CSP uses mirrors to collect sunlight and convert it directly into electricity, meaning that no carbon emissions are produced as CO2 is emitted when fossil fuels such as coal are burnt.

4. Cleaner technology can be implemented in tandem with CSP

Although it will have some environmental impact due to the need for cooling towers, other forms of generation could be used (such as solar PV panels) alongside CSP to reduce overall carbon emissions even further by providing additional clean power sources.

This means that combined wind and solar generators do not need to be used, as is the case with wind farms.

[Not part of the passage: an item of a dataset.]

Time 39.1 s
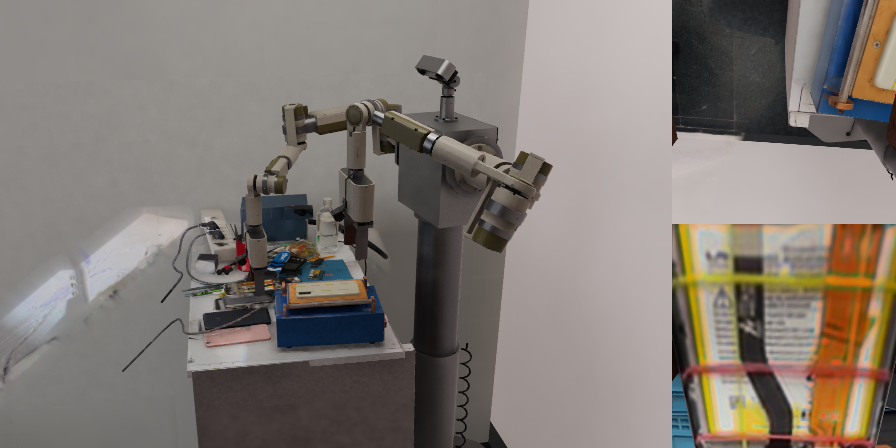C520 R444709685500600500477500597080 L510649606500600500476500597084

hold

5. It will reduce expenditure on fossil fuels

Due to the government’s target of reducing its dependence on fossil fuels and increase renewable energy production, CSP could prove to be a more cost effective option than other forms of generation.

Once it is implemented, CSP plants will require little in the way of additional investment costs or ongoing maintenance fees.

Applications for concentrated solar power

The applications for concentrated solar power can be best understood by taking a look at the different technologies that are used to split water and produce hydrogen fuel.

When the sun’s energy is focused onto a high temperature receiver, it can be used to split water into hydrogen and oxygen (with the added benefit of using non-fossil fuel to do so).

1. Fuel production using thermal methods (via high temperature receivers).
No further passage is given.